Una volta eravamo Re. Oggi siamo Tronisti. Non ci sono paragoni con la Curva Sud della Roma. Non ci sono paragoni. Pensate alla grandezza di quell’immagine: c’erano migliaia di persone che tenevano in mano quello striscione. Ti amo. Dai tempi del primo disegno rupestre a oggi, poche manifestazioni di massa possono dirsi così civili e persino emozionanti. E’ una rivoluzione. Quei ragazzi col cartoncino sono i disobbedienti civili di oggi. Sarà poca-pochissima cosa, ma è l’unica in Italia. E lo sono per definizione: la disobbedienza civile è una forma di lotta politica che comporta la consapevole violazione di una precisa norma di legge, considerata particolarmente ingiusta, violazione che però si svolge pubblicamente in modo da rendere evidenti a tutti e immediatamente operative le sanzioni previste dalla legge stessa.

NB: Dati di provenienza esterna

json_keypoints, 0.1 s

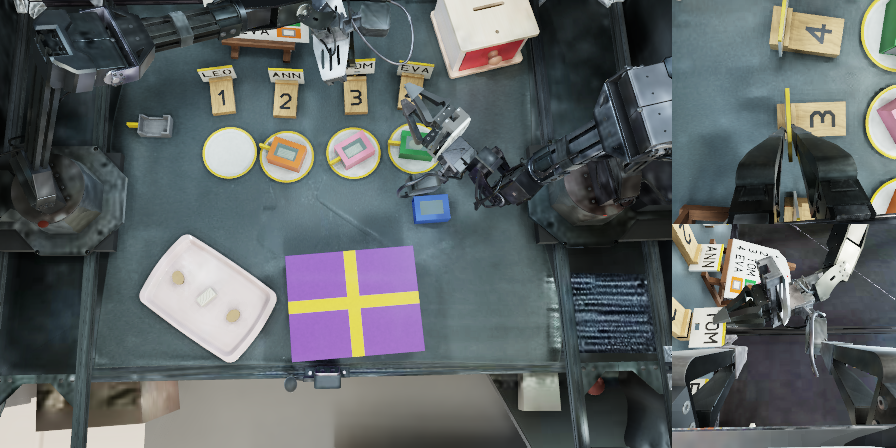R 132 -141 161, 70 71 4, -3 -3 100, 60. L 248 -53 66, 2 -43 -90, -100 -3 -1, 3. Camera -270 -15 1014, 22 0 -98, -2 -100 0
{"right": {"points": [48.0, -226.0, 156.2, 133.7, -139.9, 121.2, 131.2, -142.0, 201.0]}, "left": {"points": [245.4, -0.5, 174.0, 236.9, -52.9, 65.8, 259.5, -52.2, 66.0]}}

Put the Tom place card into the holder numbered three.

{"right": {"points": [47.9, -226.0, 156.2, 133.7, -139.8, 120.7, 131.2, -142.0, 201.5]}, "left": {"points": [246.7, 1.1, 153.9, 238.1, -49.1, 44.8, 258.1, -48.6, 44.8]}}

I tifosi della Sud fanno le coreografia non autorizzate e questo è il loro reato. I tifosi di calcio portano colore allo stadio è per questo che vengono puniti. Il cielo stellato sopra di loro è la legge morale dentro di loro. Questa è disobbedienza civile, non siamo all’emancipazione dei neri d’America, a quella indiana con Gandhi, nemmeno all’obiezione di coscienza, ma poco ci manca. Poco ci manca ché tutto finisca.

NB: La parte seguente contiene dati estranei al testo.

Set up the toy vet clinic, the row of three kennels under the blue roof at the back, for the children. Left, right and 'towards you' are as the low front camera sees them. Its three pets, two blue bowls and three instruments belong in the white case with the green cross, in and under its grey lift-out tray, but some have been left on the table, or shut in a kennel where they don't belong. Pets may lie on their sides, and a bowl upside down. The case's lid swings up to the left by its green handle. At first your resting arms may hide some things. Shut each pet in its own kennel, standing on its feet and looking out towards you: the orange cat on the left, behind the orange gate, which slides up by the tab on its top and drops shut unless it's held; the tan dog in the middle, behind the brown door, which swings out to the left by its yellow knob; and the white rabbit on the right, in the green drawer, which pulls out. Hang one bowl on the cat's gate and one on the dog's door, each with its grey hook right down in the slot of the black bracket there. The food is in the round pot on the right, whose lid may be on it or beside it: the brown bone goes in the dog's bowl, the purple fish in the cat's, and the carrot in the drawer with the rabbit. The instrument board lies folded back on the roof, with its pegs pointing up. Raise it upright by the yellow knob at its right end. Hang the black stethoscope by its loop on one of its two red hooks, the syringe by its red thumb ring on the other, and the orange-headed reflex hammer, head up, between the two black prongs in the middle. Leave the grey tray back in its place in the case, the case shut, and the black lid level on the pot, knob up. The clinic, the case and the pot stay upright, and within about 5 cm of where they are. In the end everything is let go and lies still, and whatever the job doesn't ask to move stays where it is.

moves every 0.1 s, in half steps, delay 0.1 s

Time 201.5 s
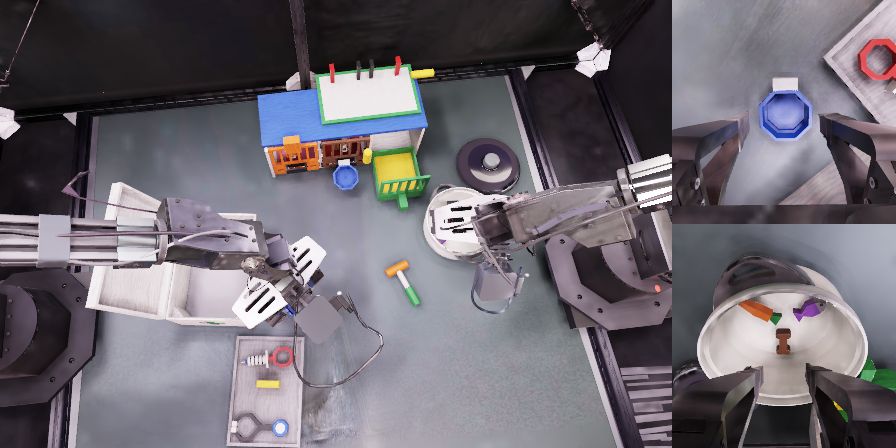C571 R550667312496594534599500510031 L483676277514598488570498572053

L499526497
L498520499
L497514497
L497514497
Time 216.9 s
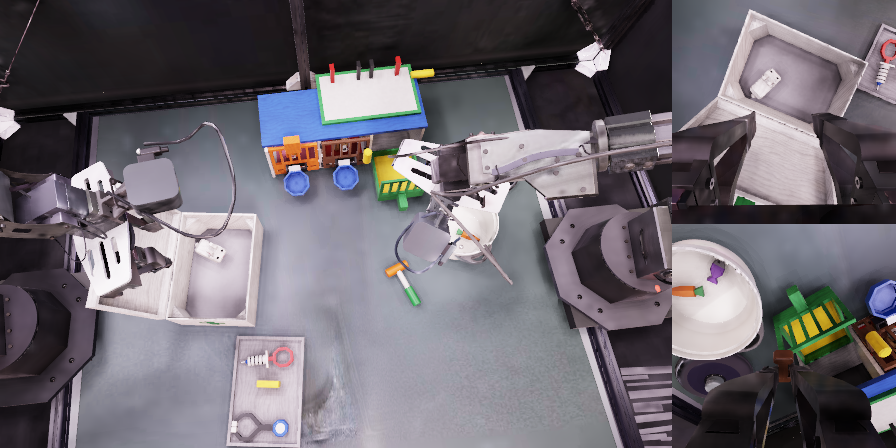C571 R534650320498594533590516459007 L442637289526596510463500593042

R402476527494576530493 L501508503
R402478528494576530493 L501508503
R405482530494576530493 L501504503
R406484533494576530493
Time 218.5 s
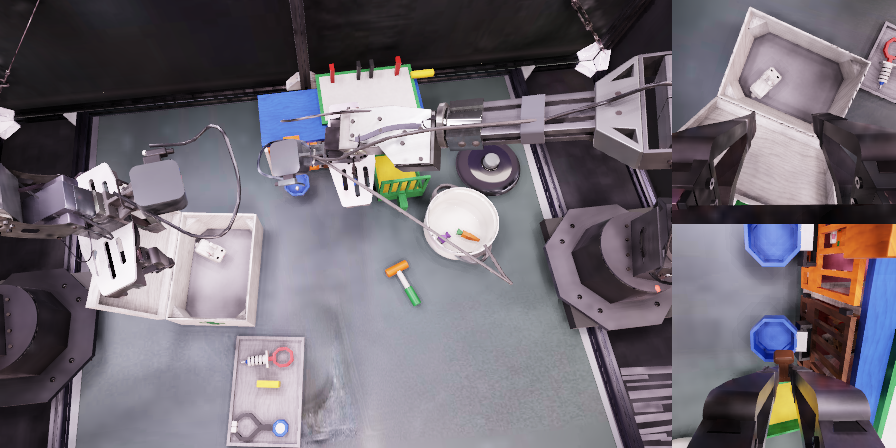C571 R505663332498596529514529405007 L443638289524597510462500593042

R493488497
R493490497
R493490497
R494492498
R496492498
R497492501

Se più di mezzo secolo fa ci fosse stata la Tessera del Tifoso capolavori cinematografici, cioè d’arte, come “l’Audace colpi dei soliti Ignoti” non sarebbero stati possibili. Sarebbe mancato l’alibi, la trasferta della Roma a Milano, sarebbe venuto meno quel monologo al commissariato di Baiocchi Giuseppe-Vittorio Gassman (“se domenica stavo a Milano è per l’omonima partita, e sempre Forza Roma”), non ci sarebbe stata la “Domenica della buona gente”. Con le aree dei prefiltraggi non sarebbe stato possibile girare la carrellata più bella e importante della storia del cinema, quella di “Ladri di biciclette”, il film più bello di sempre, fuori lo Stadio Torino dove si giocava Roma-Modena. Roma-Modena fu pure la partita del primo scudetto e se volete della prima vera coreografia in uno stadio. Quel giorno – ci sono ancora le prove, correte a vederle, prima che… – un tifoso portò il primo striscione non autorizzato in uno stadio, c’era scritto: “W la Roma campione d’Italia”. Si chiamava Francesco Lalli, lo fece perché era muto e non poteva dire diversamente il suo amore. Oggi non si potrebbe fare previo fax alla questura. Anche in quel caso mancarono le parole. E’ quello che hanno cercato di dire ancora domenica in Curva Sud. Un sentimento (d’altronde si ama qualcosa e qualcuno, che sia una donna, un’idea, una squadra, quando si tenta di farlo; non c’è amore se non lo dai, se non lo dici, se non lo canti, se non lo mostri, se non rischi il tuo cartoncino nella Sud). La scenografia è parola di popolo in un tempo in cui nessuno parla e si riconosce più con l’altro e nell’altro. E’ un urlo. E’ un atto. E’ una testimonianza contro l’oblio. Agostino Di Bartolomei quella mattina lasciò una foto con una coreografia della Sud.
A volte mancano le parole. In fondo “quegli altri” hanno ragione: non c’è niente di più criminale e fuorilegge, sopra le righe e fuori dai laboratori sociali di controllo, niente di più che sa di sfida e offesa, dell’amore.